Sueños, imágenes caprichosas que se cuelan durante nuestras largas horas de descanso. Los sueños no son más que eso, imágenes disparatadas que hacen que por segundos seamos las personas más felices del mundo, pero que en otras ocasiones nos convierten en terrores vivientes… Los sueños están hechos para eso, para reír, llorar, vivir, morir. Solamente quedarán esas imágenes ya difuminadas en nuestro pensamiento. Nadie puede recordar sus sueños, porque de un momento a otro han desaparecido de nuestras mentes dejándonos esa sensación… la sensación extraña, como cuando le quitan un caramelo a un niño. Te deja desconcertado, en realidad no sabes qué ha pasado realmente, ¿ha sido cierto todo lo que me ha pasado? […]
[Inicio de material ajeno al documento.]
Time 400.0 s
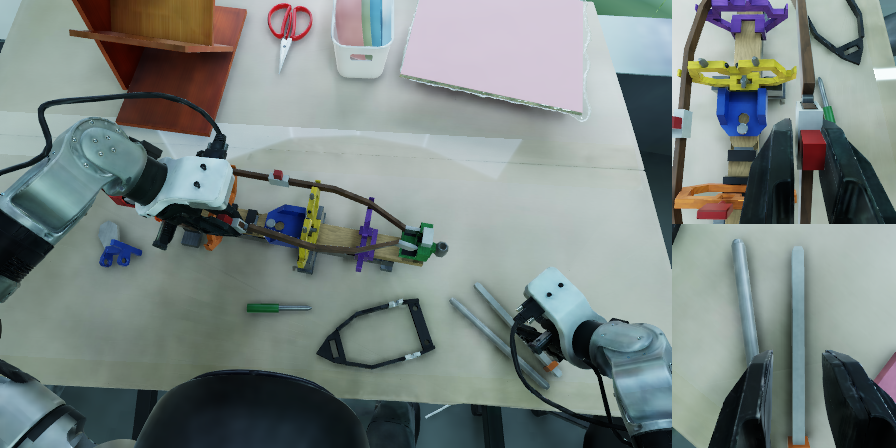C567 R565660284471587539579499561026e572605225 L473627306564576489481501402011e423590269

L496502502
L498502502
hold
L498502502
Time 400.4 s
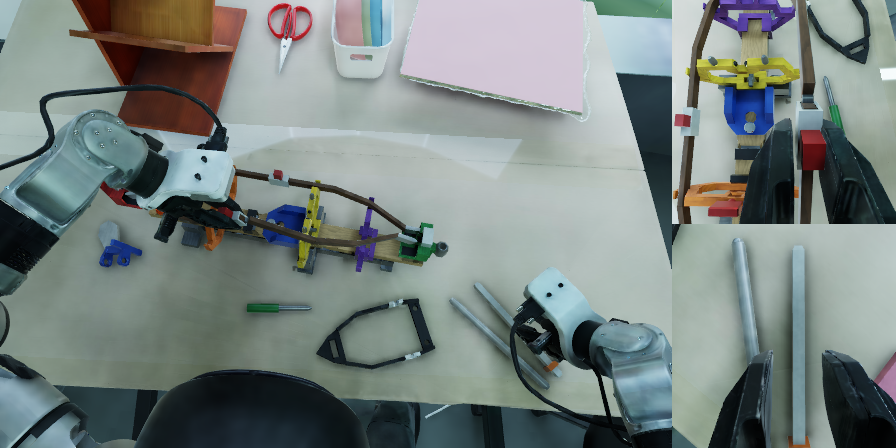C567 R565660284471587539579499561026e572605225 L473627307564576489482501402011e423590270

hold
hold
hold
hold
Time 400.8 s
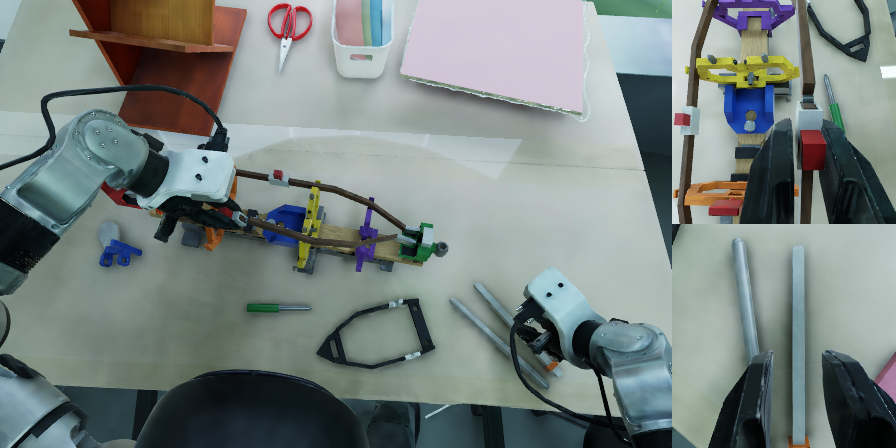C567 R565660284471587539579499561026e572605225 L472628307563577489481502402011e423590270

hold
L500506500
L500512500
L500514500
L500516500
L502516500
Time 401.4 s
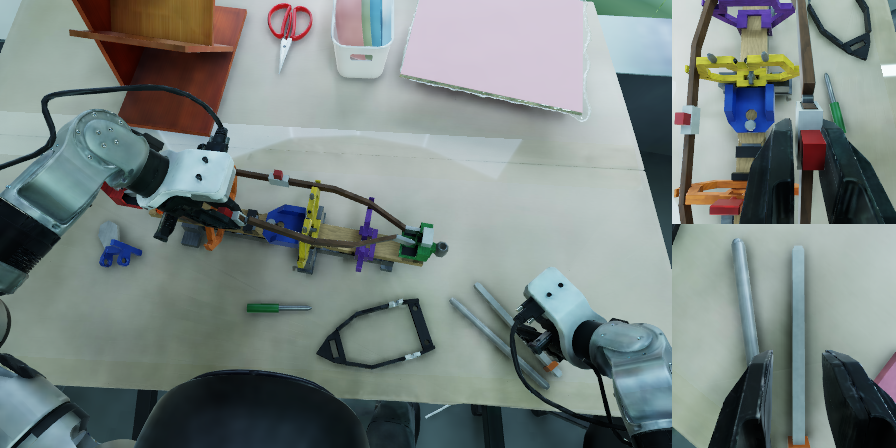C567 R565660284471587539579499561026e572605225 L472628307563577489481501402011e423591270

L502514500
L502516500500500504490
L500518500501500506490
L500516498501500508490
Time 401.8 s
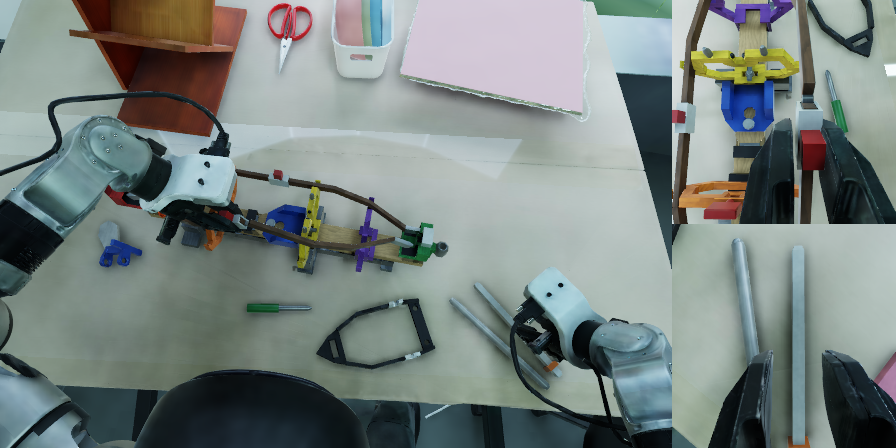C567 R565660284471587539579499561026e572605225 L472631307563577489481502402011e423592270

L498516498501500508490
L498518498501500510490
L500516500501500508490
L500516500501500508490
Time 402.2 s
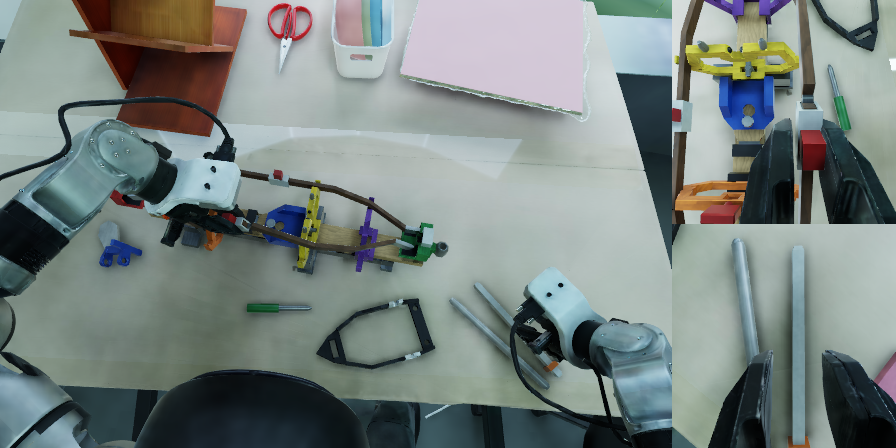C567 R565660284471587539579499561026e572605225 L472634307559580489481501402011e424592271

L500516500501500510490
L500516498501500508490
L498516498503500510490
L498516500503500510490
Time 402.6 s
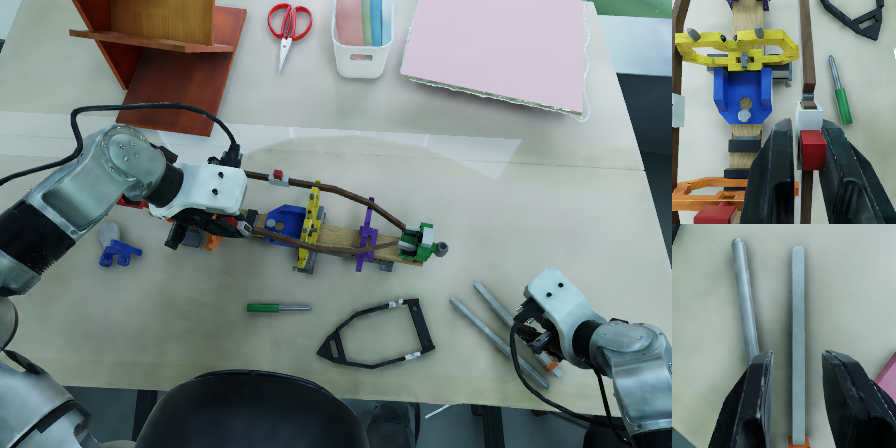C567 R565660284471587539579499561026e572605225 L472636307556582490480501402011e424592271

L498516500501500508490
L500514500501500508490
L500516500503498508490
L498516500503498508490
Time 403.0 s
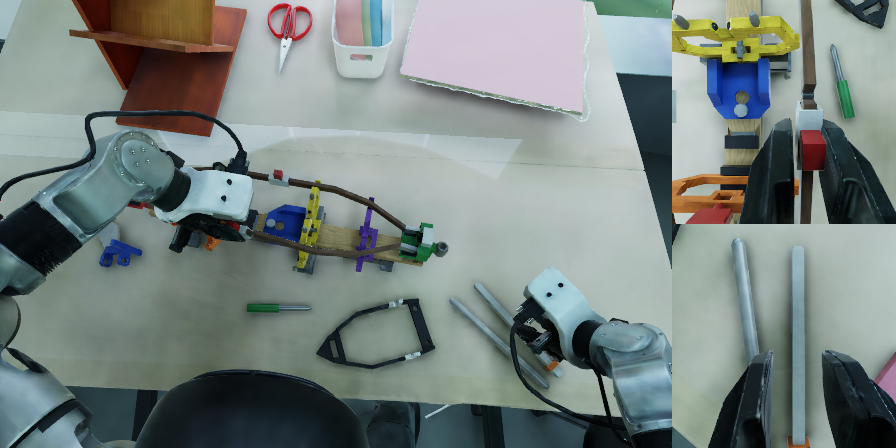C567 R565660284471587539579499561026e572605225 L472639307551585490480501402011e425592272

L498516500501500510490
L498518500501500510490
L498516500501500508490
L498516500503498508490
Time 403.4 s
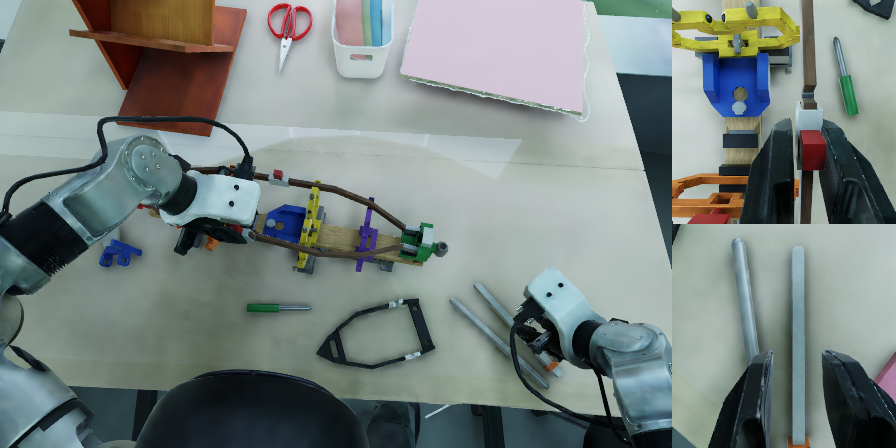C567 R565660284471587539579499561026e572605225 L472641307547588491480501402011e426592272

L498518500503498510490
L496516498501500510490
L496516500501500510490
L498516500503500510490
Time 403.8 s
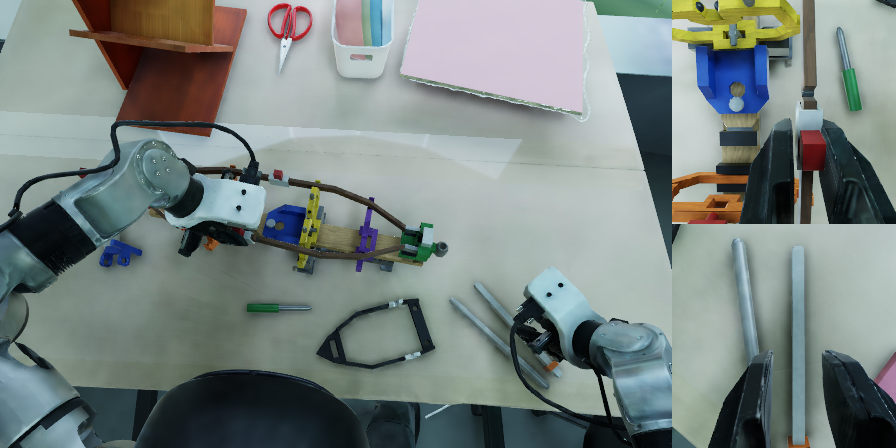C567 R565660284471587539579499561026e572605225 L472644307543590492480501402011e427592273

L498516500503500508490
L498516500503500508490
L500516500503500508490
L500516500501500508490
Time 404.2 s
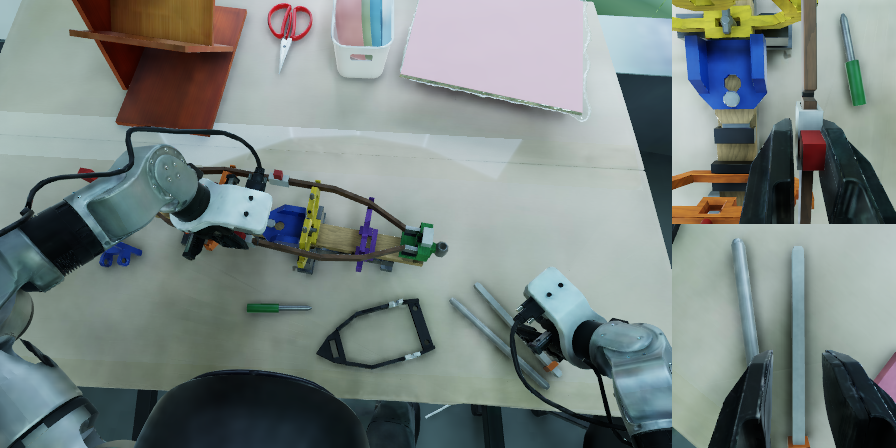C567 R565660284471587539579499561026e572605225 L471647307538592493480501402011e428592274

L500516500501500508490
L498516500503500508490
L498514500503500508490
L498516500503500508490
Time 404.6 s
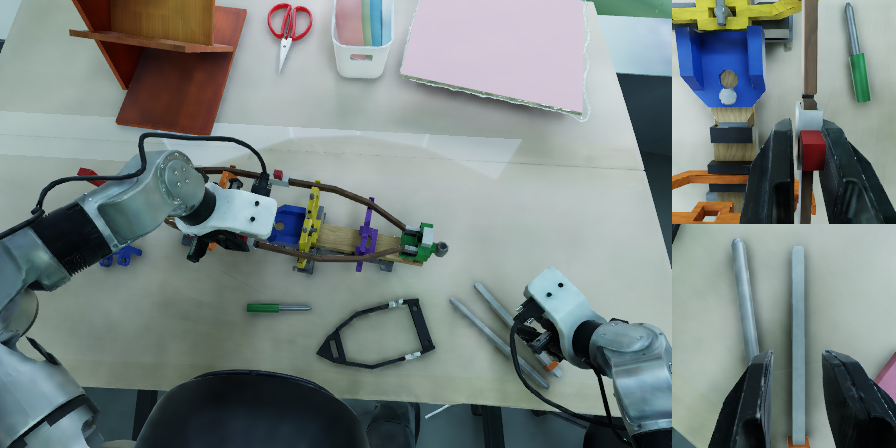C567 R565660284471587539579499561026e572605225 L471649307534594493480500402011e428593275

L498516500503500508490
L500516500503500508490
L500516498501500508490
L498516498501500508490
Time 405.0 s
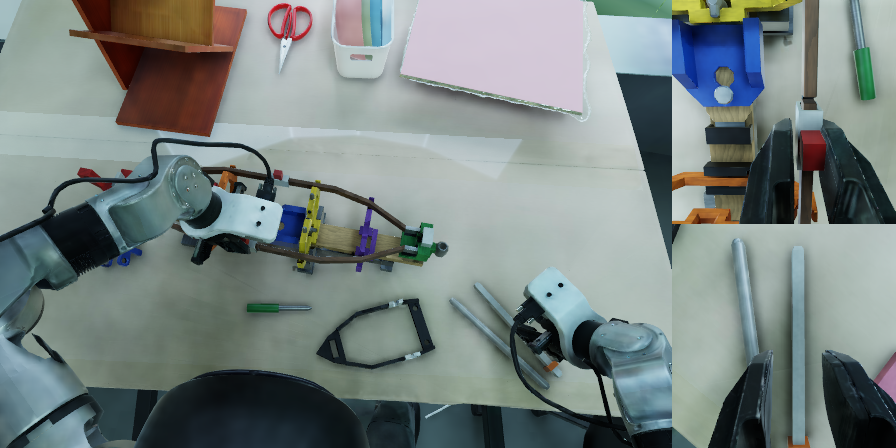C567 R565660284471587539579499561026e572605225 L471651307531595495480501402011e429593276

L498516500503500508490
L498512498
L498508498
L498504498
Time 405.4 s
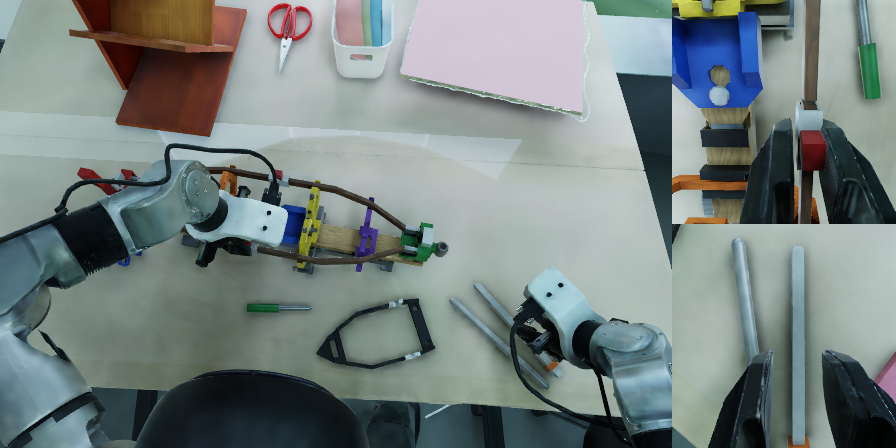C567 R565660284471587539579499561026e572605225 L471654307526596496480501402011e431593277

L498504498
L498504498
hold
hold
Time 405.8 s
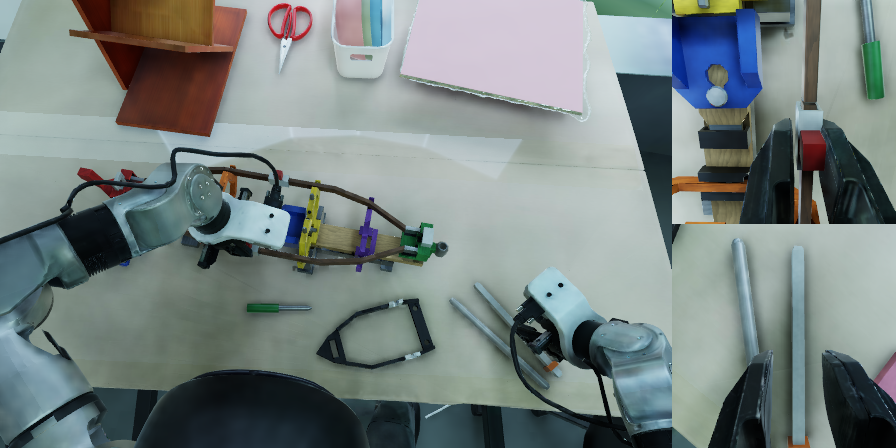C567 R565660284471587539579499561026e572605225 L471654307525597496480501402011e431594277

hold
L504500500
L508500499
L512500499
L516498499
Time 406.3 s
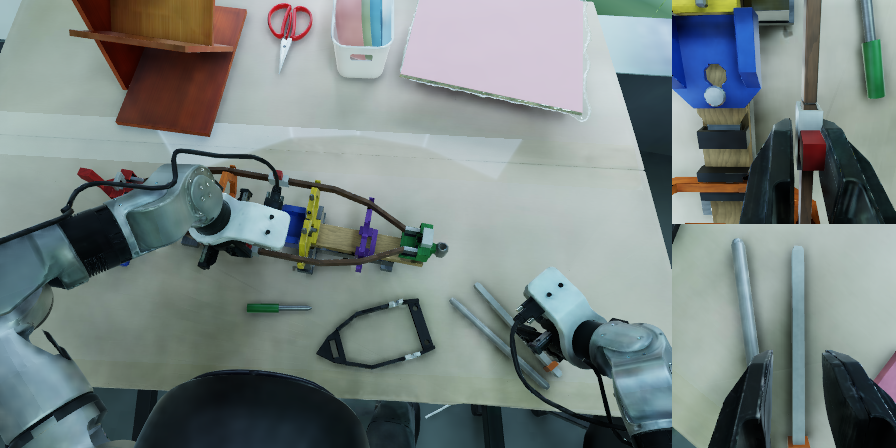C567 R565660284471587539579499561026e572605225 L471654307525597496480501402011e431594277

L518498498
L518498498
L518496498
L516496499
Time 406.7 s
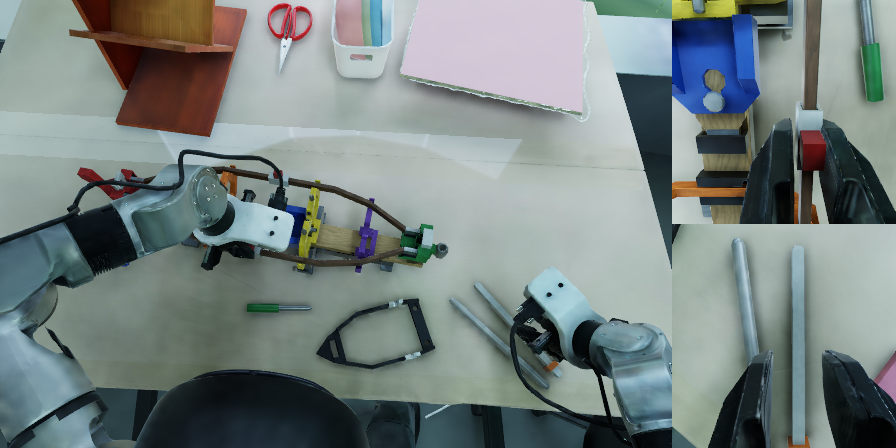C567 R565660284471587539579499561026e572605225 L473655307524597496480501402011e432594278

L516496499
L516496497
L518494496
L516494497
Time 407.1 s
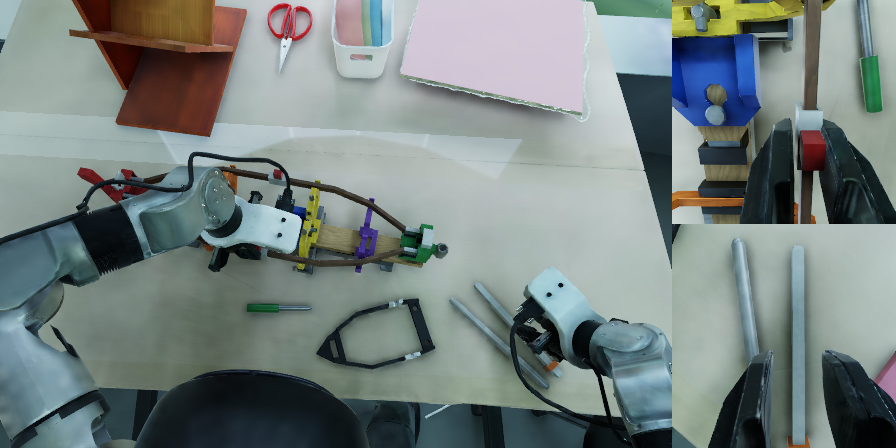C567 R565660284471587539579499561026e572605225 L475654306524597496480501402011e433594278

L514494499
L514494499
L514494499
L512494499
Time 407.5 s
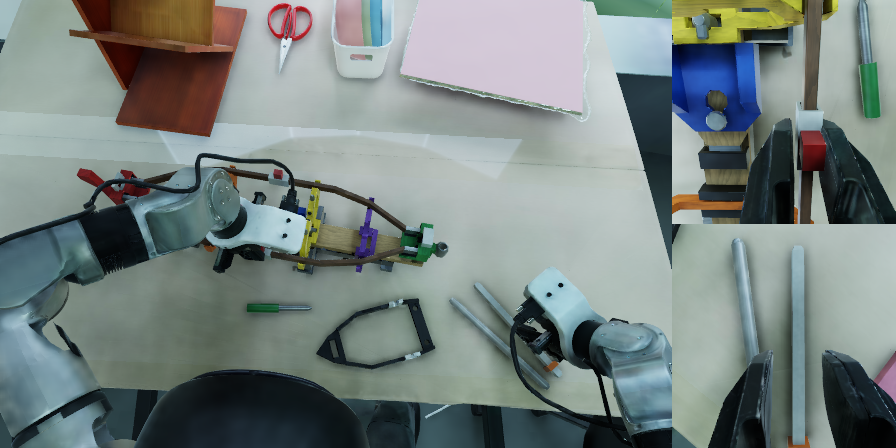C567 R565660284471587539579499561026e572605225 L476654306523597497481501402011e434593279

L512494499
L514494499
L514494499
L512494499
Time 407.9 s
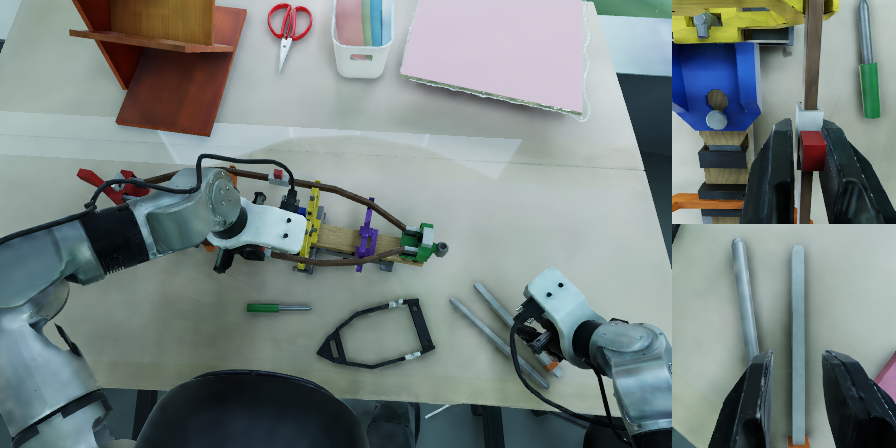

En los sueños tenemos tiempo para hacer lo que siempre hemos querido hacer, en los sueños podemos amar lo que hemos odiado, odiar lo que por mucho tiempo hemos amado. Sueños que atrapan cada uno de nuestros sentidos y no dejan que seamos conscientes durante esos minutos e incluso horas en los que quedamos atrapados. Sueños que… aunque queramos hacer realidad, no serán más que eso… sueños.
Sueños, acto de representarse en la fantasía de alguien, imágenes irreales, sucesos representados sin fin conocido…
Y en ocasiones, para alguien llegas a ser un sueño.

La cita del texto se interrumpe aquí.